Optimalisasi desain pengeboran dan evaluasi reservoir menjadi bagian dari strategi peningkatan kinerja proyek. Efisiensi biaya dan waktu pengerjaan diharapkan memberikan dampak langsung terhadap keekonomian proyek. Dengan demikian, proyek panas bumi dapat bersaing dengan sumber energi lain. Langkah ini sekaligus memperkuat daya tarik investasi sektor energi bersih.

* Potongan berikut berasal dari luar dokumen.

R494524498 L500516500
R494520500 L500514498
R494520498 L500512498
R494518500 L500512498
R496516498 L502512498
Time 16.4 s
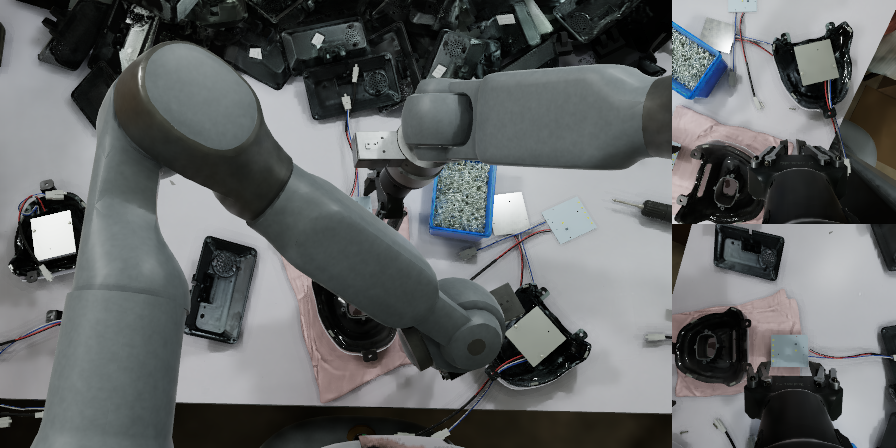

Managing Director Indonesia SLB Nurzhan Ongaltayev menyampaikan, perjanjian dan peluang kolaborasi baru ini menghadirkan keahlian konsultasi subsurface SLB serta pengalaman eksekusi global untuk mendukung pengembangan panas bumi bersama operator berpengalaman, mulai dari pelaksanaan proyek di Indonesia hingga evaluasi peluang di luar negeri. Pernyataan ini menegaskan komitmen jangka panjang perusahaan.

“Teknologi canggih, keahlian teknis yang mendalam, serta kinerja operasional yang disiplin melalui integrasi di seluruh siklus hidup proyek merupakan hal esensial untuk meningkatkan skala proyek panas bumi.” tutur Nurzhan. Pernyataan tersebut menekankan pentingnya konsistensi standar global dalam setiap tahap proyek.

Ekspansi Global Energi Panas Bumi Indonesia

Kesepakatan ini memperlihatkan bahwa panas bumi Indonesia tidak hanya berorientasi pada kebutuhan domestik, tetapi juga memiliki peluang untuk dikembangkan di pasar internasional. Kawasan Amerika Utara menjadi salah satu wilayah yang masuk dalam radar eksplorasi. Ekspansi tersebut membuka potensi diversifikasi pendapatan perusahaan. Strategi ini sekaligus memperluas jaringan kolaborasi global.

Dengan sinergi antara kekuatan lokal dan dukungan teknologi internasional, proyek panas bumi diharapkan mampu memberikan kontribusi signifikan terhadap target penurunan emisi. Energi panas bumi dinilai stabil karena tidak bergantung pada kondisi cuaca. Keunggulan tersebut menjadi nilai tambah dalam bauran energi bersih. Kolaborasi ini juga mendorong penguatan posisi Indonesia sebagai pemain utama panas bumi dunia.